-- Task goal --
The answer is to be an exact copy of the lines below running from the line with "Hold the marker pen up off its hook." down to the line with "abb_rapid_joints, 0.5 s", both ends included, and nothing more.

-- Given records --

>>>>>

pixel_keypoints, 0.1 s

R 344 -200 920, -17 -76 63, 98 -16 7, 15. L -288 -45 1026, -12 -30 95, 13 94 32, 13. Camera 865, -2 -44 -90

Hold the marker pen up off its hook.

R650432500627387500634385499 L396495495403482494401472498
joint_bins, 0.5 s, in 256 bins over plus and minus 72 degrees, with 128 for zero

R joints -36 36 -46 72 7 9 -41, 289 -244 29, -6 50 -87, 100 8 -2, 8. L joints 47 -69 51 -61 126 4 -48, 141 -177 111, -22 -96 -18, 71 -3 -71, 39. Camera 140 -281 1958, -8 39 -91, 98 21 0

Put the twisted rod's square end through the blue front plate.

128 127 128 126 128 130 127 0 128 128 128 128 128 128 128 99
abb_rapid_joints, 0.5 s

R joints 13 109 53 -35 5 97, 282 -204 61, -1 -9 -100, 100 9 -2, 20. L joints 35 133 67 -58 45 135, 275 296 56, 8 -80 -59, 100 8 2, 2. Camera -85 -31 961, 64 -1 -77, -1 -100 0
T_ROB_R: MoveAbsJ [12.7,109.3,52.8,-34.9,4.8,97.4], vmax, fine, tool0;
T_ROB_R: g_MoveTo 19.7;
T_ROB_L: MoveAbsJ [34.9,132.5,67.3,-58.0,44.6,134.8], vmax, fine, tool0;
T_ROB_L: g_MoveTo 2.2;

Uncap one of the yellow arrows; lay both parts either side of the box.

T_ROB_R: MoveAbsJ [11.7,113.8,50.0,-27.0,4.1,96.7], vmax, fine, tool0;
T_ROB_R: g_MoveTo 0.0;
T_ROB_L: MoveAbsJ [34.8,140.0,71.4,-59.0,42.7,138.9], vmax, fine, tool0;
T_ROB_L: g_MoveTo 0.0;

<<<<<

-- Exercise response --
Hold the marker pen up off its hook.

R650432500627387500634385499 L396495495403482494401472498
joint_bins, 0.5 s, in 256 bins over plus and minus 72 degrees, with 128 for zero

R joints -36 36 -46 72 7 9 -41, 289 -244 29, -6 50 -87, 100 8 -2, 8. L joints 47 -69 51 -61 126 4 -48, 141 -177 111, -22 -96 -18, 71 -3 -71, 39. Camera 140 -281 1958, -8 39 -91, 98 21 0

Put the twisted rod's square end through the blue front plate.

128 127 128 126 128 130 127 0 128 128 128 128 128 128 128 99
abb_rapid_joints, 0.5 s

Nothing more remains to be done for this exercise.